Each year as the season for brussels sprouts nears an end, I always find myself trying to find yummy ways to enjoy the last of them. Brussels sprouts are loaded with fiber, Vitamin C, folic acid and antioxidants making these odd looking little cabbages crazy good for you!
1 1/2 pounds of brussels sprouts
1 honey crisp or lady apple
1 cup dried cranberries
1 cup toasted pecans, chopped
Meyer Lemon Vinaigrette
Zest from 1 lemon
1/4 cup lemon juice
2-3 tbs of extra virgin oil
1 tsp agave syrup or sugar
Pinch of salt & pepper
Make the vinaigrette by whisking ingredients together until well blended, taste for seasoning. Add more sugar and salt as desired. Set aside.
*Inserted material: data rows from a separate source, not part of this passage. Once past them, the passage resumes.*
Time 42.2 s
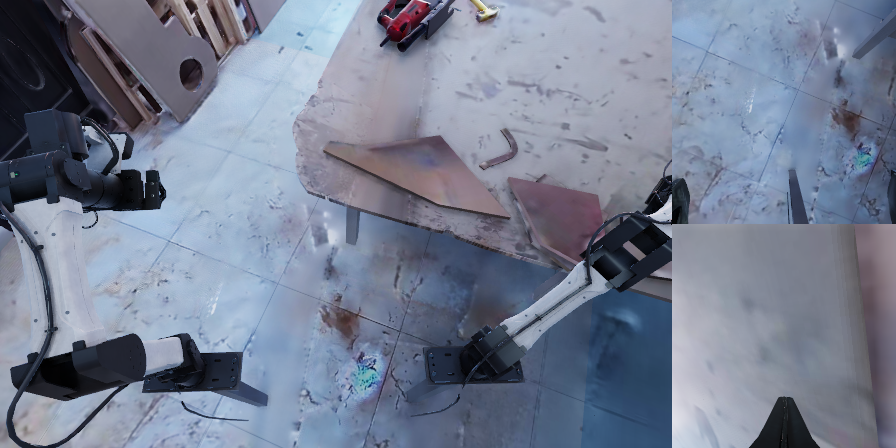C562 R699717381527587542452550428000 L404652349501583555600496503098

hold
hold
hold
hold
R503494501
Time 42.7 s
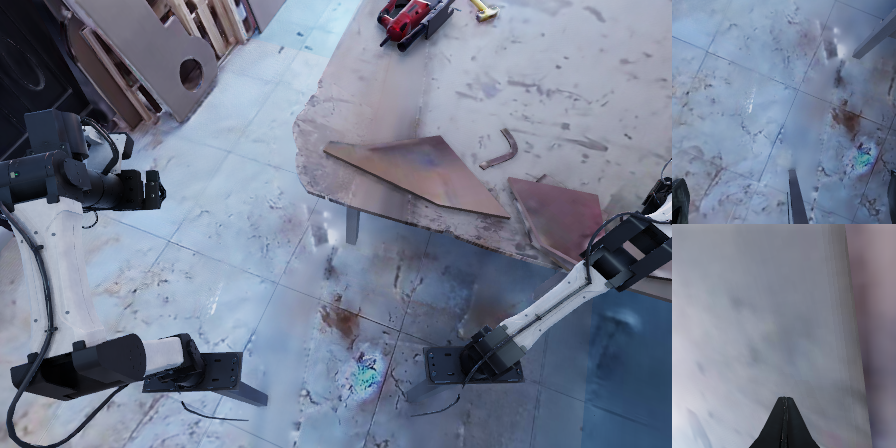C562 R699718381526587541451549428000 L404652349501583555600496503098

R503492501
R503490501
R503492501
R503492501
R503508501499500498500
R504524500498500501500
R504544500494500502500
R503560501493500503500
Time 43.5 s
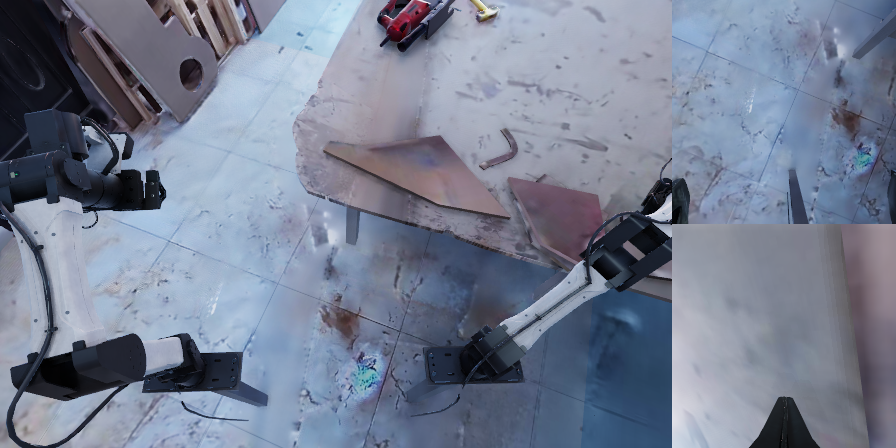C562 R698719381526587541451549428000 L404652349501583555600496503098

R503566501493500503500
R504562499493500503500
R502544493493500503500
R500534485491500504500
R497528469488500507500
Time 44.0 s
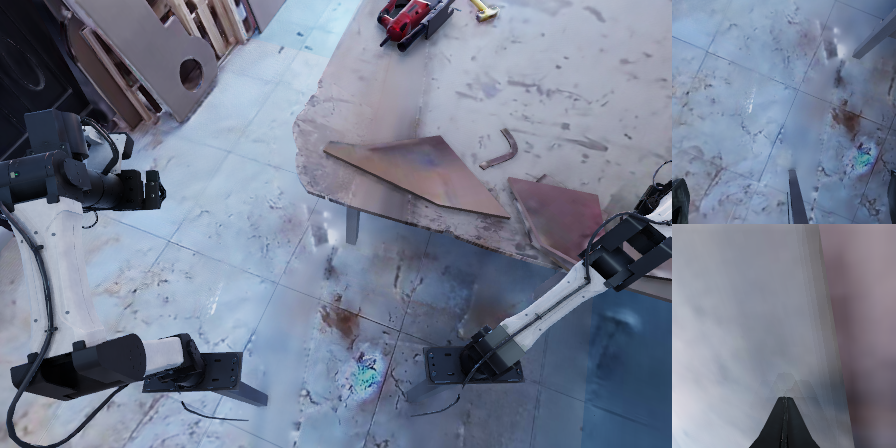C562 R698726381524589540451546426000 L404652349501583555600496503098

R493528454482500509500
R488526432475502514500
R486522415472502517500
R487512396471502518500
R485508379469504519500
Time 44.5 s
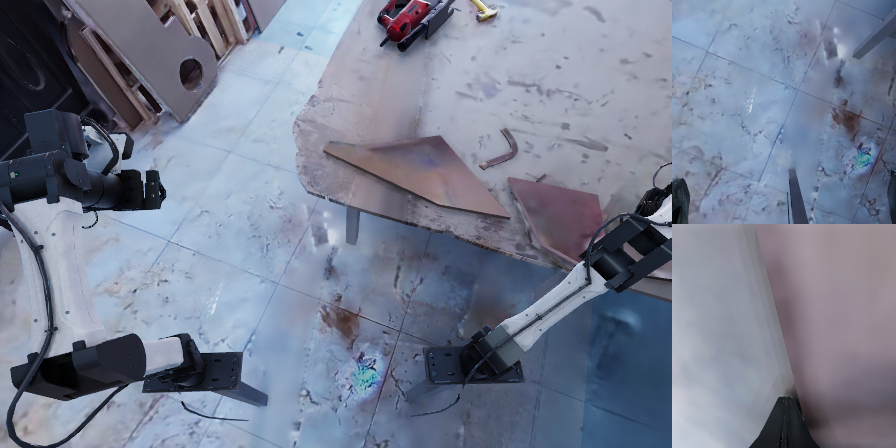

Wash the brussels sprouts and remove any outer leaves that look bruised or dirty. Make sure to leave the stem on so you can safely and carefully shave them on a mandolin, or chop thinly with a knife. Alternatively, you can use a food processor with the shaving blade attachment to shave the brussels sprouts. Remove the skin from the shallot and slice thin. Cut the apple in quarters and remove the seeds. Use a mandolin knife to thinly slice the apple.
Toss all ingredients together with the vinaigrette and serve. This salad can be left in the fridge overnight and can taste even better this way.